Quatro Cinco Um
- Editor: Associação Quatro Cinco Um
- Categories: Literary reviews, human rights, scientific communication
- Frequency: Monthly
- Founder: Paulo Werneck Humberto Werneck [pt]
- First issue: May 2017
- Country: Brazil
- Language: Portuguese
- Website: www.quatrocincoum.com.br
- ISSN: 2526-558X

= Quatro Cinco Um =

Quatro Cinco Um is an independent Brazilian magazine that focuses on literary criticism. It is published on multiple platforms (press, podcasts, websites, newsletters, and events) by the Associação Quatro Cinco Um, a non-profit organization created for the magazine's publication.

With journalists Paulo Werneck and Humberto Werneck as directors, the magazine covers around 20 different areas of Brazilian editorial production, with an emphasis towards literature, human rights, and the dissemination of scientific research. It is funded through subscribers, sales in newsstands and book stores, announcements on the literary market, private donations, and voluntary projects for books and reading. The magazine was inspired by foreign literary review organizations such as the London Review of Books and The New York Review of Books, publishing reviews of fiction and non fiction releases that serve as the foundation for discussions of societal themes of interest. At the end of very printed edition, the "Listão" brings together nearly 100 notes about releases of the month in different areas.

The title is in reference to the Ray Bradbury novel Fahrenheit 451, where books are prohibited and incinerated at 451 °F (approximately 233 °C) - the temperature at which paper combusts. Quatro Cinco Um is affiliated with Ajor (Associação de Jornalismo Digital) and is a member of the LEQT (Leitura e Escrita de Qualidade para Todos) network.

Djaimilia Pereira de Almeida has been a contributor to the magazine.

== History ==
The magazine was created in 2017 by Paulo Werneck and Fernanda Diamant, and published in print. Quatro Cinco Um had an initial circulation of 35,000 copies, which was freely distributed for 6 months by subscribers of Piauí.

On the occasion of its release, the magazine hosted, in partnership with Sesc São Paulo, the Livros em Revista seminary, with editors of literary review publications from Brazil, Portugal, France, and Argentina in attendance.

In December 2018, Quatro Cinco Um received the IPL Retratos da Leitura Prize, given by the Instituto Pró-Livro, in the Media category.

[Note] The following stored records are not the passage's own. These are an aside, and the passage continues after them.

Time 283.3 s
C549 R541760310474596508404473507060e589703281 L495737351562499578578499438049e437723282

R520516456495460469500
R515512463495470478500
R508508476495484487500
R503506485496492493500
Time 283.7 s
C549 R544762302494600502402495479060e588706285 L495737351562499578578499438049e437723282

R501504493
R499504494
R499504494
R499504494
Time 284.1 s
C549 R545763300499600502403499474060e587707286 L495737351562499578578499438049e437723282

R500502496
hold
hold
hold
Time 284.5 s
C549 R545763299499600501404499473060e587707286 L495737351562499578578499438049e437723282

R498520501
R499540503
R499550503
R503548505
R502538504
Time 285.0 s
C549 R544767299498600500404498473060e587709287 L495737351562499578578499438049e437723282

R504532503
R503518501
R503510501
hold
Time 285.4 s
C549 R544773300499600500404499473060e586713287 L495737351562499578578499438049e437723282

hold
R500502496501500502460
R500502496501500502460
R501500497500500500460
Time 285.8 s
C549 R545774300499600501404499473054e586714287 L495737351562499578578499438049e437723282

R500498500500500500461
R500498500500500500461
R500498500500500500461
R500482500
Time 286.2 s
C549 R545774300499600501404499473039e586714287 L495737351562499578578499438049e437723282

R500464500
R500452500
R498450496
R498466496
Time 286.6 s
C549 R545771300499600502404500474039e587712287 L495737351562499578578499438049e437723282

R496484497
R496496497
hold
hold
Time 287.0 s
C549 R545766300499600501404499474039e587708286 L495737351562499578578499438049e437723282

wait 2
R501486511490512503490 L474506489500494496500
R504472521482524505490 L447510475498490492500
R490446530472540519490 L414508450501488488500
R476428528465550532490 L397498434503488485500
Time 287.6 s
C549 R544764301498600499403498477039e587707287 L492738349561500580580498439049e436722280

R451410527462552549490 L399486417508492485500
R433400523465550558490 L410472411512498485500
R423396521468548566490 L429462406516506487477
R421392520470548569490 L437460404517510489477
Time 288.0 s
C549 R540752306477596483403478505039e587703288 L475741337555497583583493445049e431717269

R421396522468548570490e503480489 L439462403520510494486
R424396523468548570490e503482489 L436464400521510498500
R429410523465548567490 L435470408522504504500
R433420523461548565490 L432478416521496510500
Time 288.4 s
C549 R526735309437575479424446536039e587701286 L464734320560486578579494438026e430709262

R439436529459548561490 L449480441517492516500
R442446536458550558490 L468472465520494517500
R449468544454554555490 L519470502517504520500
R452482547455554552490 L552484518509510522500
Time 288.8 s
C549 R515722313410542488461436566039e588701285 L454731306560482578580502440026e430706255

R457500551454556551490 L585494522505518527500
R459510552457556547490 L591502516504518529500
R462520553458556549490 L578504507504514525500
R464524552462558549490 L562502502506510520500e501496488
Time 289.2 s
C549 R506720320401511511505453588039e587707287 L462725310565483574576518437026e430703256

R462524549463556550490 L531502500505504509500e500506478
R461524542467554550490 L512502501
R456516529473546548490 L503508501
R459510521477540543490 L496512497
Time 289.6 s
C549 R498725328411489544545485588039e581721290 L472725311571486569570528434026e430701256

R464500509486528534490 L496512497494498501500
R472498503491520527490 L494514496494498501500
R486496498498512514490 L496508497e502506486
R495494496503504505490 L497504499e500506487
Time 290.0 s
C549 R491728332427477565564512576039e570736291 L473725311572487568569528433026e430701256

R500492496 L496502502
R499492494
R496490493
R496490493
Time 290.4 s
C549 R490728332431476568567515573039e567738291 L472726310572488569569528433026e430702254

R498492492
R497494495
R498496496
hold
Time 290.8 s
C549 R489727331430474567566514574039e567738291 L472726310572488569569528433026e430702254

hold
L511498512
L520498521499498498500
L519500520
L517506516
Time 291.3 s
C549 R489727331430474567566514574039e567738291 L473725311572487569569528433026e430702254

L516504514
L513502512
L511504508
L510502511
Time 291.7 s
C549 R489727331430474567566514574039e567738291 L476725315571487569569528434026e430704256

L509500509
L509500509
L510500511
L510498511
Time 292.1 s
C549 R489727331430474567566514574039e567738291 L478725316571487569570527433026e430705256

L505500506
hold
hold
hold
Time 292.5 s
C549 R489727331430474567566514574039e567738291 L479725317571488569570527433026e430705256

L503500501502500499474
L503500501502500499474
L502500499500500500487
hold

In March 2019, Diamant left the Associação Quatro Cinco Um, remaining as an editor of the scientific research section of the magazine until December 2020.

In July 2019, the magazine premiered the podcast 451 MHz, with them publishing it bimonthly and with production by Rádio Novelo. The program is hosted by Paulo Werneck and interviews writers, critics, and intellectuals. The podcast was a finalist for the Prêmio Jabuti in 2020 in the Fomento à Leitura category of the Innovation hub. They were selected as one of the best podcasts of 2019 by Spotify.

In October 2019, the magazine published its third edition, the Especial Infantojuvenil, with the best books for kids and adolescents, having actress Fernanda Montenegro on the cover playing as a witch about to burn books in a bonfire. The edition was directed by Luciano Schmitz and with photography by Marian Maltoni, and had major repercussions.

In March 2020, Quatro Cinco Um became part of the LEQT (Leitura e Escrita de Qualidade para Todos) network, which brings together more than 80 Brazilian projects geared towards books and reading.

In October 2020, Quatro Cinco Um produced and released the scientific research podcast Vinte Mil Léguas, recounting the scientific and literary aspects of Charles Darwin in On the Origin of Species. With direction by Diamant and hosted by Sofia Nestrovski and Leda Cartum, the podcast received support from the Instituto Serrapilheira and was realized in partnership with the bookstore Megafauna, which produced and released the second season.